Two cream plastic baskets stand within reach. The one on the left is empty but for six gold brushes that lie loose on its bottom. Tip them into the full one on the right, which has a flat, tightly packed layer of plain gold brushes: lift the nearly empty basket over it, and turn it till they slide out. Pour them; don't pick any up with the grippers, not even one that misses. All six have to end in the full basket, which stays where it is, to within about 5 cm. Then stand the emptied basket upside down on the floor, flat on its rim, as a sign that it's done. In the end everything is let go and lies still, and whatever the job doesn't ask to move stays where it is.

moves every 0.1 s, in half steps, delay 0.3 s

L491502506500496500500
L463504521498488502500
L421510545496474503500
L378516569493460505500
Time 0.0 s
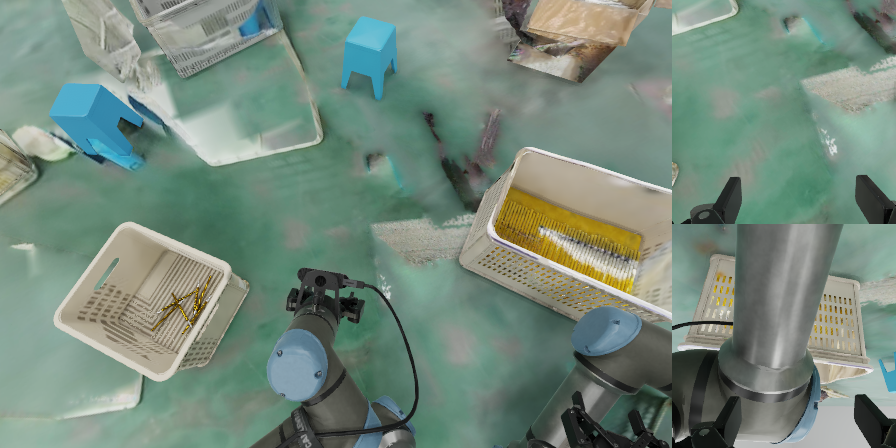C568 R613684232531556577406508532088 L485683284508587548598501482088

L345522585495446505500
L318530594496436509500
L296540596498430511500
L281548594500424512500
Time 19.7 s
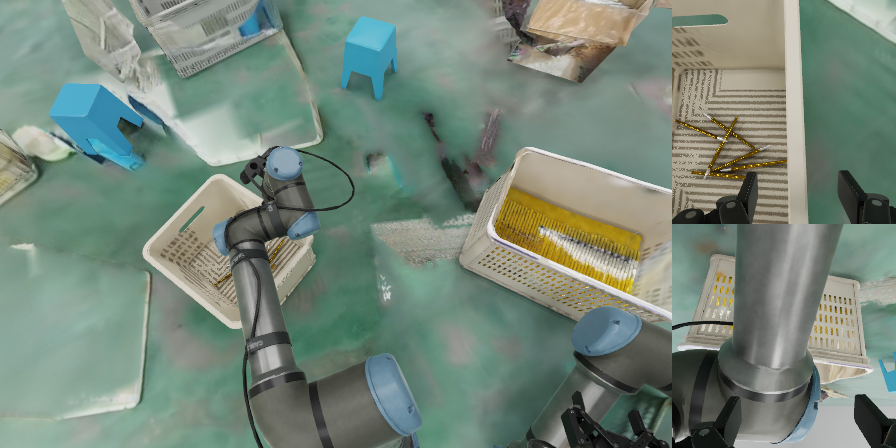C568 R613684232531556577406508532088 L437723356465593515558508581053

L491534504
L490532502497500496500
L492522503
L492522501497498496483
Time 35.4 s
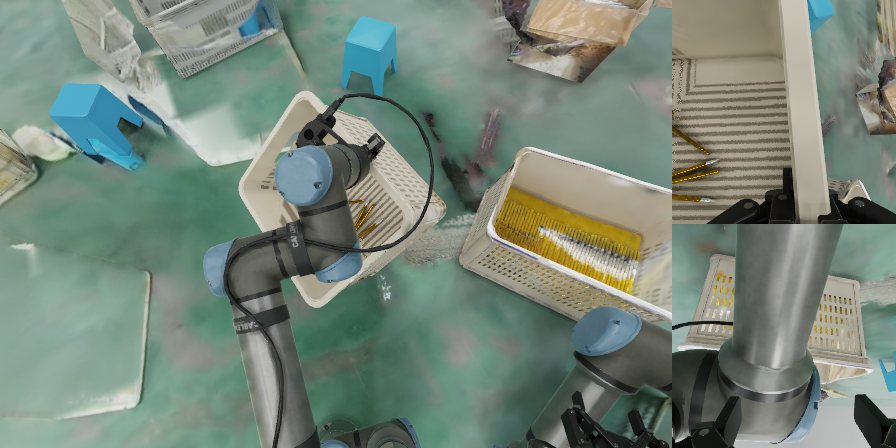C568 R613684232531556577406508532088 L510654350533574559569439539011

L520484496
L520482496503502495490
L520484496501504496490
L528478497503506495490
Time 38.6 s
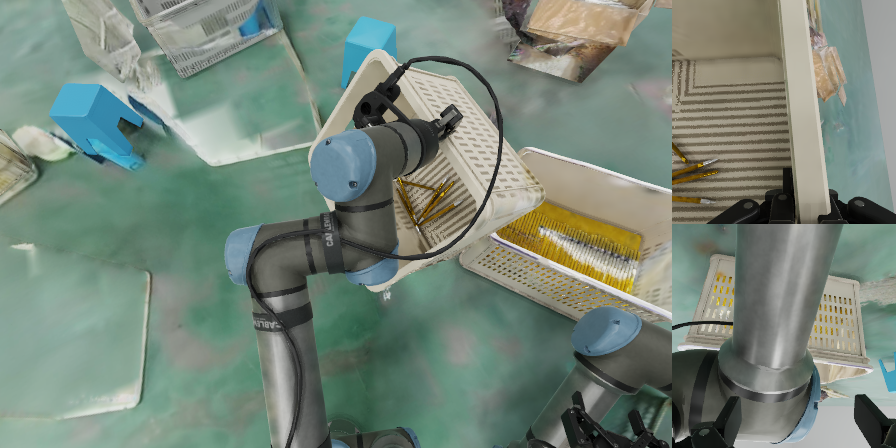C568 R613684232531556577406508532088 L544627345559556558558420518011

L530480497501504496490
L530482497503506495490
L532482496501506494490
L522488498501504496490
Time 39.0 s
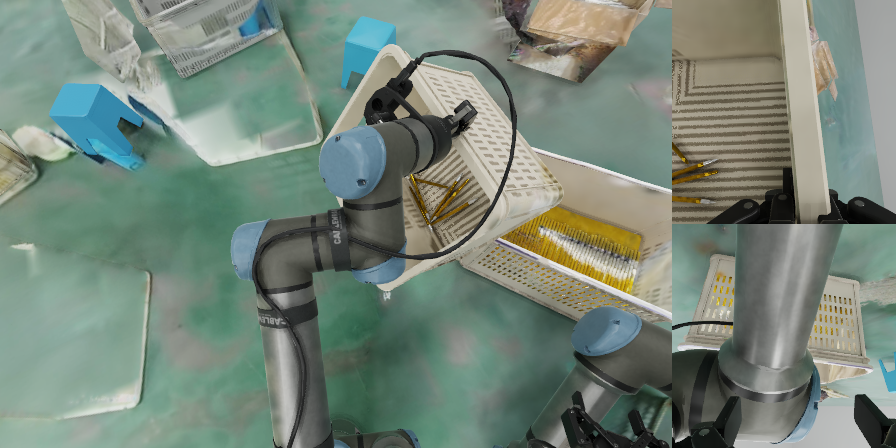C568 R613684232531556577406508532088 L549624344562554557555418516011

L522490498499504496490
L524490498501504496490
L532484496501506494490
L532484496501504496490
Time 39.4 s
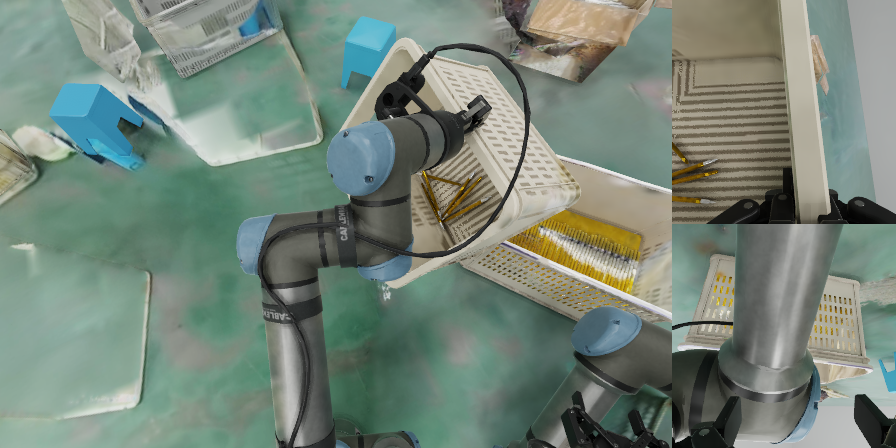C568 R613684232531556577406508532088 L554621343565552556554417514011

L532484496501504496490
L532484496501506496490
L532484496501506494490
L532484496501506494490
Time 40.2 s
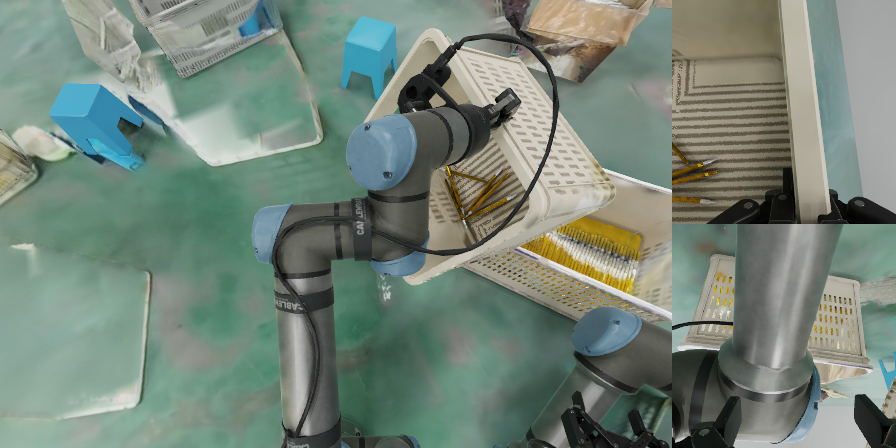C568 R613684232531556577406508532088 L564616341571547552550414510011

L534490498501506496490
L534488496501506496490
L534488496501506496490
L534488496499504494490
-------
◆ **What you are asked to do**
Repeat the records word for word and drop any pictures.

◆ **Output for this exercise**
Two cream plastic baskets stand within reach. The one on the left is empty but for six gold brushes that lie loose on its bottom. Tip them into the full one on the right, which has a flat, tightly packed layer of plain gold brushes: lift the nearly empty basket over it, and turn it till they slide out. Pour them; don't pick any up with the grippers, not even one that misses. All six have to end in the full basket, which stays where it is, to within about 5 cm. Then stand the emptied basket upside down on the floor, flat on its rim, as a sign that it's done. In the end everything is let go and lies still, and whatever the job doesn't ask to move stays where it is.

moves every 0.1 s, in half steps, delay 0.3 s

L491502506500496500500
L463504521498488502500
L421510545496474503500
L378516569493460505500
Time 0.0 s
C568 R613684232531556577406508532088 L485683284508587548598501482088

L345522585495446505500
L318530594496436509500
L296540596498430511500
L281548594500424512500
Time 19.7 s
C568 R613684232531556577406508532088 L437723356465593515558508581053

L491534504
L490532502497500496500
L492522503
L492522501497498496483
Time 35.4 s
C568 R613684232531556577406508532088 L510654350533574559569439539011

L520484496
L520482496503502495490
L520484496501504496490
L528478497503506495490
Time 38.6 s
C568 R613684232531556577406508532088 L544627345559556558558420518011

L530480497501504496490
L530482497503506495490
L532482496501506494490
L522488498501504496490
Time 39.0 s
C568 R613684232531556577406508532088 L549624344562554557555418516011

L522490498499504496490
L524490498501504496490
L532484496501506494490
L532484496501504496490
Time 39.4 s
C568 R613684232531556577406508532088 L554621343565552556554417514011

L532484496501504496490
L532484496501506496490
L532484496501506494490
L532484496501506494490
Time 40.2 s
C568 R613684232531556577406508532088 L564616341571547552550414510011

L534490498501506496490
L534488496501506496490
L534488496501506496490
L534488496499504494490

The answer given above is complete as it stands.